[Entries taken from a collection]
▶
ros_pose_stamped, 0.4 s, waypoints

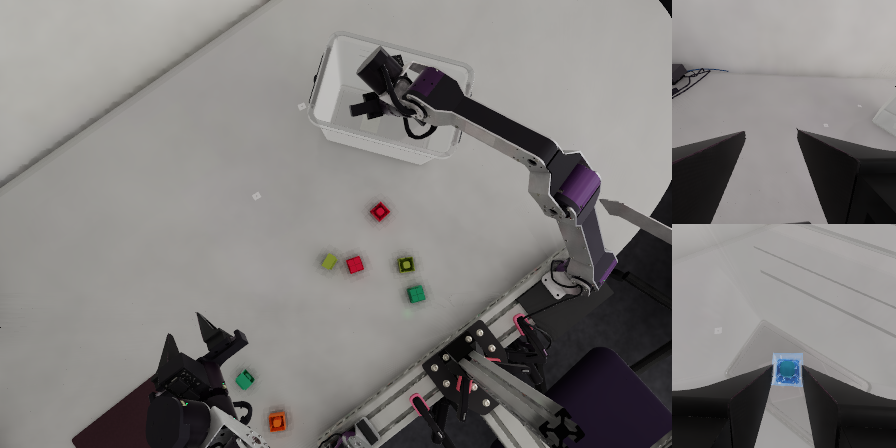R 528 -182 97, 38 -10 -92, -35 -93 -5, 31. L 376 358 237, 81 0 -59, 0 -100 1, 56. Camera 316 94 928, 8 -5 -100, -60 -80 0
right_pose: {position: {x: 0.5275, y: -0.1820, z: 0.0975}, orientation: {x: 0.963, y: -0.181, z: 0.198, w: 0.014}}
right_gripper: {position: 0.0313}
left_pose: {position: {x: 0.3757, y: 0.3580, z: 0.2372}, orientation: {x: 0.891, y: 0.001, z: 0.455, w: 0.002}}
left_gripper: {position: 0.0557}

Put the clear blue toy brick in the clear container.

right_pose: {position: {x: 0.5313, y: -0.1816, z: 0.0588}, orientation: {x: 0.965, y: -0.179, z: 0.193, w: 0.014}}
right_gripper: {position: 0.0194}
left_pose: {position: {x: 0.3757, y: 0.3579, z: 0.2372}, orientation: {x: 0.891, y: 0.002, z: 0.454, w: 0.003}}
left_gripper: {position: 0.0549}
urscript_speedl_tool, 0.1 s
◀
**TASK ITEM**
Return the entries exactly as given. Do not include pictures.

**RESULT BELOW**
ros_pose_stamped, 0.4 s, waypoints

R 528 -182 97, 38 -10 -92, -35 -93 -5, 31. L 376 358 237, 81 0 -59, 0 -100 1, 56. Camera 316 94 928, 8 -5 -100, -60 -80 0
right_pose: {position: {x: 0.5275, y: -0.1820, z: 0.0975}, orientation: {x: 0.963, y: -0.181, z: 0.198, w: 0.014}}
right_gripper: {position: 0.0313}
left_pose: {position: {x: 0.3757, y: 0.3580, z: 0.2372}, orientation: {x: 0.891, y: 0.001, z: 0.455, w: 0.002}}
left_gripper: {position: 0.0557}

Put the clear blue toy brick in the clear container.

right_pose: {position: {x: 0.5313, y: -0.1816, z: 0.0588}, orientation: {x: 0.965, y: -0.179, z: 0.193, w: 0.014}}
right_gripper: {position: 0.0194}
left_pose: {position: {x: 0.3757, y: 0.3579, z: 0.2372}, orientation: {x: 0.891, y: 0.002, z: 0.454, w: 0.003}}
left_gripper: {position: 0.0549}
urscript_speedl_tool, 0.1 s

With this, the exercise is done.